5.3. Precision-Recall Curve¶
The precision recall curve summarize the trade-off between the true positive rate and the positive predictive value for a predictive model using different probability thresholds.
# Precision - Recall Curve ------------------------------------
precision, recall, threshold = metrics.precision_recall_curve(y_test, y_probs)
avg = metrics.average_precision_score(y_test, y_pred)
plt.step(recall, precision, color='b', alpha=0.2, where='post')
plt.fill_between(recall, precision, alpha=0.2)
plt.xlabel('Recall')
plt.ylabel('Precision')
plt.ylim([0.0, 1.05])
plt.xlim([0.0, 1.0])
plt.title("Precision - Recall curve (AP={0:0.2f})".format(avg))
plt.show()
This Precision - Recall curve and the calculated Average Precision (AP) are showing that the classification works as expected. We've obtained an Average Precision of 0.78, that is an acceptable value for the trade-off between precision and recall.
6. Conclusions¶
With all the obtained results and plots we have obtained some conclusions for this problem:
- Men are highly conditioned by the attractiveness of the female participants.
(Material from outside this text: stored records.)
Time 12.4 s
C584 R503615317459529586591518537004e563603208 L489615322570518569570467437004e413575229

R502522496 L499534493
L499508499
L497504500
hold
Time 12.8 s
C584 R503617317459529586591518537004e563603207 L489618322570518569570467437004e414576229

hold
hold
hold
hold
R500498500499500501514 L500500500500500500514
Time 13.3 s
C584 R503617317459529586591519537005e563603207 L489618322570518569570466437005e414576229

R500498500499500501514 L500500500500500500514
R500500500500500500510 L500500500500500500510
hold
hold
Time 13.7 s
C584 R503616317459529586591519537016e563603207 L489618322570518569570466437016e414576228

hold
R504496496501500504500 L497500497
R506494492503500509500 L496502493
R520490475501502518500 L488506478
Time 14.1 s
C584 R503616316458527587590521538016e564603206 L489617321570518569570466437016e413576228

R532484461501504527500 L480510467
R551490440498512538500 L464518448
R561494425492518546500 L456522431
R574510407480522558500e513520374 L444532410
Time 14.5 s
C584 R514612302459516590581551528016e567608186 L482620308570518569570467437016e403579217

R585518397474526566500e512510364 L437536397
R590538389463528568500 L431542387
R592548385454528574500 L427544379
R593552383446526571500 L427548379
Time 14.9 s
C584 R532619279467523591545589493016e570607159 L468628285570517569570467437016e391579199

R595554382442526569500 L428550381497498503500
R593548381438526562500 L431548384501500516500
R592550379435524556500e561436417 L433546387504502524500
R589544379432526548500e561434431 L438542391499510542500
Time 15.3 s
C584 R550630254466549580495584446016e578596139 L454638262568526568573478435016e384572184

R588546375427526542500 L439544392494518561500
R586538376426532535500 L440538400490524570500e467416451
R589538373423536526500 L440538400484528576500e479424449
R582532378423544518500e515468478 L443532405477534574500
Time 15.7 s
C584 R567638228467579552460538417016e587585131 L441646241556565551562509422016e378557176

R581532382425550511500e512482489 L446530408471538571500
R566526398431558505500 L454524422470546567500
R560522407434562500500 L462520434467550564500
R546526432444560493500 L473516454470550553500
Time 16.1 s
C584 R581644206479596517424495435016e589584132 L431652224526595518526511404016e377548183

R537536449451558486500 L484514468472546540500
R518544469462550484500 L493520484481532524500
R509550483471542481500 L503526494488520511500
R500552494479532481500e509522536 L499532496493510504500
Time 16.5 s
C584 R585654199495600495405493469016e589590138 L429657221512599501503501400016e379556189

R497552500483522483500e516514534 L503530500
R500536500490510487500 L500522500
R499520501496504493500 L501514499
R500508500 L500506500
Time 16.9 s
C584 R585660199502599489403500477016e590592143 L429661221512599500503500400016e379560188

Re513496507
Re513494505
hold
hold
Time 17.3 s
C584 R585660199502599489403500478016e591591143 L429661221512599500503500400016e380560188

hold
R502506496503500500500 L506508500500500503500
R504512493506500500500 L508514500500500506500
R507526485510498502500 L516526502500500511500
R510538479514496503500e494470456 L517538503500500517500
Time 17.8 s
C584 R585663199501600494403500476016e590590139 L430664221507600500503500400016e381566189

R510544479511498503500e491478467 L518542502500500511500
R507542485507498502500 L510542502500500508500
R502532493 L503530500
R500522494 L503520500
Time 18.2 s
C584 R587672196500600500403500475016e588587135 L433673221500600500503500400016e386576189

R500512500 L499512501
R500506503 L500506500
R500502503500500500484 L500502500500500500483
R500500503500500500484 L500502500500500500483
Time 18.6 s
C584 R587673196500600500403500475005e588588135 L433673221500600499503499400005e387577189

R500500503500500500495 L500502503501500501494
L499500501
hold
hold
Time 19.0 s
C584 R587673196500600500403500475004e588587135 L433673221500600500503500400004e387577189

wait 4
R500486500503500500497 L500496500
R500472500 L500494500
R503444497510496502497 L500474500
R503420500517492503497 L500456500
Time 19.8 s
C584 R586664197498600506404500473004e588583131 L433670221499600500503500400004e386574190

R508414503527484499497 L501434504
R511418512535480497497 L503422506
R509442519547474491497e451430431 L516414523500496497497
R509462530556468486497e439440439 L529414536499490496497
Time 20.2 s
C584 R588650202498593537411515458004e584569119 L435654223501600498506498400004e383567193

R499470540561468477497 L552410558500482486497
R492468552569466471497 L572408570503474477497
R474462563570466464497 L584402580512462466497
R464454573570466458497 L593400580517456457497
- Women preferences are more evenly distributed, but the Intelligence is the attribute that they slightly appreciate more.
- At the moment of the truth, the personal attributes and the personal likes are not highly related with the fact of receiving a call days after the date.
- Our model is working properly, as can be seen in the ROC and Precision-Recall curves.